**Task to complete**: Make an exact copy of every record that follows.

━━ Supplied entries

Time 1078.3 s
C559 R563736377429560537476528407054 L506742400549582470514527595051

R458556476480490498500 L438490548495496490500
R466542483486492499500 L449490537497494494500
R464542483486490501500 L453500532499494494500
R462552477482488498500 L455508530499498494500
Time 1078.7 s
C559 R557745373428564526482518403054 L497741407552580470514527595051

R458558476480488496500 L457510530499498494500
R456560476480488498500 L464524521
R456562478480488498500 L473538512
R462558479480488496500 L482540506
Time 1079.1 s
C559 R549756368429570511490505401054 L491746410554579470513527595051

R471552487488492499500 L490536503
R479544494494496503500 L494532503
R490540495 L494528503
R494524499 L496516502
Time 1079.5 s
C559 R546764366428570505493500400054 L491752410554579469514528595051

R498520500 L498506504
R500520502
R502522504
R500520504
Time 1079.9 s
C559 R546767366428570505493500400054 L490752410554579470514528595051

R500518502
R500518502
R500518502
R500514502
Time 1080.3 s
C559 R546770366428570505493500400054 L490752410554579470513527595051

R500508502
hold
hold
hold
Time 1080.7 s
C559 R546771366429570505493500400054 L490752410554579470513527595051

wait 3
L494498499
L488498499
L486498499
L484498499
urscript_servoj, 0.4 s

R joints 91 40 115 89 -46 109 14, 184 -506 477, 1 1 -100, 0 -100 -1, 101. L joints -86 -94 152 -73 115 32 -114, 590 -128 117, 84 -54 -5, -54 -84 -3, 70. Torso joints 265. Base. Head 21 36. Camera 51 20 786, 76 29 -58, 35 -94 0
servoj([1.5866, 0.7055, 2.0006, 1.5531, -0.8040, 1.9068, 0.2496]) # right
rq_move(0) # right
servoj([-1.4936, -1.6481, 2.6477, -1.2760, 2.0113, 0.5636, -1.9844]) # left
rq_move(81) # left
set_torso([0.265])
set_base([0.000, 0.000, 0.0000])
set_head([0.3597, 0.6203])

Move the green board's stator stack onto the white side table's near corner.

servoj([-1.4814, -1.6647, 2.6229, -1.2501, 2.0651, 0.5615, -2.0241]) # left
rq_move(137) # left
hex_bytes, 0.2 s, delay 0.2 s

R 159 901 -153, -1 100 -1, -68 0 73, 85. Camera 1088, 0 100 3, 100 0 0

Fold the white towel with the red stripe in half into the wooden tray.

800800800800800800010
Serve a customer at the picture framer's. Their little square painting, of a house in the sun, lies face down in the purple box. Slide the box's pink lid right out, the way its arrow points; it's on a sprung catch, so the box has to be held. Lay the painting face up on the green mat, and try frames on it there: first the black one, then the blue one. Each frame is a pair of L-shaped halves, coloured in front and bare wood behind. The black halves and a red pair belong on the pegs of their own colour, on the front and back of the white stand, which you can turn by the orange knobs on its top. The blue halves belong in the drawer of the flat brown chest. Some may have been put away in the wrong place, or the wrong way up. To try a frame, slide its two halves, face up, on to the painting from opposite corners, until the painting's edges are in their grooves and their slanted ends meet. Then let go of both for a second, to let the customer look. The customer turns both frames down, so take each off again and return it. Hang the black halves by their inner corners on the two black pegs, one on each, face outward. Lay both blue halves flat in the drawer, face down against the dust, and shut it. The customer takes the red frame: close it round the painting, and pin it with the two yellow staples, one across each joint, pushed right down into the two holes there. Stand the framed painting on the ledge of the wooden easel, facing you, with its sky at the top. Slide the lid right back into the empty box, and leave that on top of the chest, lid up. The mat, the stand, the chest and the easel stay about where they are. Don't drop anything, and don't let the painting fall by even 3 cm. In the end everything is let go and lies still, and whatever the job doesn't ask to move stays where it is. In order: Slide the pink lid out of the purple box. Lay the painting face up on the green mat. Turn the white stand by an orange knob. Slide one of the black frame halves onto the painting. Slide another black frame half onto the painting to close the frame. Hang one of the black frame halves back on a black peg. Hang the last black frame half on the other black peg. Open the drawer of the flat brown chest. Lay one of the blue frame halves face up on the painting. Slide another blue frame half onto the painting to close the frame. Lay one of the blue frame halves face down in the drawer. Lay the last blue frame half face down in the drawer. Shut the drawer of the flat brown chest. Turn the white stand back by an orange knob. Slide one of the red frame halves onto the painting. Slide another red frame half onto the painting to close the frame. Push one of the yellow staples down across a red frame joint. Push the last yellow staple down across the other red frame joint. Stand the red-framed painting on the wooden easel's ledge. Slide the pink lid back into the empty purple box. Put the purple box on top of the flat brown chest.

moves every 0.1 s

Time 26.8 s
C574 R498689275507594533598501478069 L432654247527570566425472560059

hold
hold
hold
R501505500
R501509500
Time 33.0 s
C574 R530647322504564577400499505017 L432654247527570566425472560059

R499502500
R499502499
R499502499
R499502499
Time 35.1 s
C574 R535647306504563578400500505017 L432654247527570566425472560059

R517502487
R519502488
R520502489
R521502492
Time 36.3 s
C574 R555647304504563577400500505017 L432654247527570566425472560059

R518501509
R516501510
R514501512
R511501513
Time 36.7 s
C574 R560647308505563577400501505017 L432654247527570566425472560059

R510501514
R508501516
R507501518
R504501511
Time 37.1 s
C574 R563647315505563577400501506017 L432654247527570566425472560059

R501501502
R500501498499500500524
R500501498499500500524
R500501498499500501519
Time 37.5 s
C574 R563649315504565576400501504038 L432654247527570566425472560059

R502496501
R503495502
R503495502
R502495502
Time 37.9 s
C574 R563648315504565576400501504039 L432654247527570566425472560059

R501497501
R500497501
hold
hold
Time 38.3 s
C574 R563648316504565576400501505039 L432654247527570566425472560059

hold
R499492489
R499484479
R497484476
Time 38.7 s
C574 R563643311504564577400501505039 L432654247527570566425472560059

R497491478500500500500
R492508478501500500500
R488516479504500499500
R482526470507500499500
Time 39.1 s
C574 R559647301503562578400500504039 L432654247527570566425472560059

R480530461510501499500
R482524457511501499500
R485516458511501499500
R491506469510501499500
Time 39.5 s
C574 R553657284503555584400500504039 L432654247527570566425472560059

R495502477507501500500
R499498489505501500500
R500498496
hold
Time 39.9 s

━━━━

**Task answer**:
Time 1078.3 s
C559 R563736377429560537476528407054 L506742400549582470514527595051

R458556476480490498500 L438490548495496490500
R466542483486492499500 L449490537497494494500
R464542483486490501500 L453500532499494494500
R462552477482488498500 L455508530499498494500
Time 1078.7 s
C559 R557745373428564526482518403054 L497741407552580470514527595051

R458558476480488496500 L457510530499498494500
R456560476480488498500 L464524521
R456562478480488498500 L473538512
R462558479480488496500 L482540506
Time 1079.1 s
C559 R549756368429570511490505401054 L491746410554579470513527595051

R471552487488492499500 L490536503
R479544494494496503500 L494532503
R490540495 L494528503
R494524499 L496516502
Time 1079.5 s
C559 R546764366428570505493500400054 L491752410554579469514528595051

R498520500 L498506504
R500520502
R502522504
R500520504
Time 1079.9 s
C559 R546767366428570505493500400054 L490752410554579470514528595051

R500518502
R500518502
R500518502
R500514502
Time 1080.3 s
C559 R546770366428570505493500400054 L490752410554579470513527595051

R500508502
hold
hold
hold
Time 1080.7 s
C559 R546771366429570505493500400054 L490752410554579470513527595051

wait 3
L494498499
L488498499
L486498499
L484498499
urscript_servoj, 0.4 s

R joints 91 40 115 89 -46 109 14, 184 -506 477, 1 1 -100, 0 -100 -1, 101. L joints -86 -94 152 -73 115 32 -114, 590 -128 117, 84 -54 -5, -54 -84 -3, 70. Torso joints 265. Base. Head 21 36. Camera 51 20 786, 76 29 -58, 35 -94 0
servoj([1.5866, 0.7055, 2.0006, 1.5531, -0.8040, 1.9068, 0.2496]) # right
rq_move(0) # right
servoj([-1.4936, -1.6481, 2.6477, -1.2760, 2.0113, 0.5636, -1.9844]) # left
rq_move(81) # left
set_torso([0.265])
set_base([0.000, 0.000, 0.0000])
set_head([0.3597, 0.6203])

Move the green board's stator stack onto the white side table's near corner.

servoj([-1.4814, -1.6647, 2.6229, -1.2501, 2.0651, 0.5615, -2.0241]) # left
rq_move(137) # left
hex_bytes, 0.2 s, delay 0.2 s

R 159 901 -153, -1 100 -1, -68 0 73, 85. Camera 1088, 0 100 3, 100 0 0

Fold the white towel with the red stripe in half into the wooden tray.

800800800800800800010
Serve a customer at the picture framer's. Their little square painting, of a house in the sun, lies face down in the purple box. Slide the box's pink lid right out, the way its arrow points; it's on a sprung catch, so the box has to be held. Lay the painting face up on the green mat, and try frames on it there: first the black one, then the blue one. Each frame is a pair of L-shaped halves, coloured in front and bare wood behind. The black halves and a red pair belong on the pegs of their own colour, on the front and back of the white stand, which you can turn by the orange knobs on its top. The blue halves belong in the drawer of the flat brown chest. Some may have been put away in the wrong place, or the wrong way up. To try a frame, slide its two halves, face up, on to the painting from opposite corners, until the painting's edges are in their grooves and their slanted ends meet. Then let go of both for a second, to let the customer look. The customer turns both frames down, so take each off again and return it. Hang the black halves by their inner corners on the two black pegs, one on each, face outward. Lay both blue halves flat in the drawer, face down against the dust, and shut it. The customer takes the red frame: close it round the painting, and pin it with the two yellow staples, one across each joint, pushed right down into the two holes there. Stand the framed painting on the ledge of the wooden easel, facing you, with its sky at the top. Slide the lid right back into the empty box, and leave that on top of the chest, lid up. The mat, the stand, the chest and the easel stay about where they are. Don't drop anything, and don't let the painting fall by even 3 cm. In the end everything is let go and lies still, and whatever the job doesn't ask to move stays where it is. In order: Slide the pink lid out of the purple box. Lay the painting face up on the green mat. Turn the white stand by an orange knob. Slide one of the black frame halves onto the painting. Slide another black frame half onto the painting to close the frame. Hang one of the black frame halves back on a black peg. Hang the last black frame half on the other black peg. Open the drawer of the flat brown chest. Lay one of the blue frame halves face up on the painting. Slide another blue frame half onto the painting to close the frame. Lay one of the blue frame halves face down in the drawer. Lay the last blue frame half face down in the drawer. Shut the drawer of the flat brown chest. Turn the white stand back by an orange knob. Slide one of the red frame halves onto the painting. Slide another red frame half onto the painting to close the frame. Push one of the yellow staples down across a red frame joint. Push the last yellow staple down across the other red frame joint. Stand the red-framed painting on the wooden easel's ledge. Slide the pink lid back into the empty purple box. Put the purple box on top of the flat brown chest.

moves every 0.1 s

Time 26.8 s
C574 R498689275507594533598501478069 L432654247527570566425472560059

hold
hold
hold
R501505500
R501509500
Time 33.0 s
C574 R530647322504564577400499505017 L432654247527570566425472560059

R499502500
R499502499
R499502499
R499502499
Time 35.1 s
C574 R535647306504563578400500505017 L432654247527570566425472560059

R517502487
R519502488
R520502489
R521502492
Time 36.3 s
C574 R555647304504563577400500505017 L432654247527570566425472560059

R518501509
R516501510
R514501512
R511501513
Time 36.7 s
C574 R560647308505563577400501505017 L432654247527570566425472560059

R510501514
R508501516
R507501518
R504501511
Time 37.1 s
C574 R563647315505563577400501506017 L432654247527570566425472560059

R501501502
R500501498499500500524
R500501498499500500524
R500501498499500501519
Time 37.5 s
C574 R563649315504565576400501504038 L432654247527570566425472560059

R502496501
R503495502
R503495502
R502495502
Time 37.9 s
C574 R563648315504565576400501504039 L432654247527570566425472560059

R501497501
R500497501
hold
hold
Time 38.3 s
C574 R563648316504565576400501505039 L432654247527570566425472560059

hold
R499492489
R499484479
R497484476
Time 38.7 s
C574 R563643311504564577400501505039 L432654247527570566425472560059

R497491478500500500500
R492508478501500500500
R488516479504500499500
R482526470507500499500
Time 39.1 s
C574 R559647301503562578400500504039 L432654247527570566425472560059

R480530461510501499500
R482524457511501499500
R485516458511501499500
R491506469510501499500
Time 39.5 s
C574 R553657284503555584400500504039 L432654247527570566425472560059

R495502477507501500500
R499498489505501500500
R500498496
hold
Time 39.9 s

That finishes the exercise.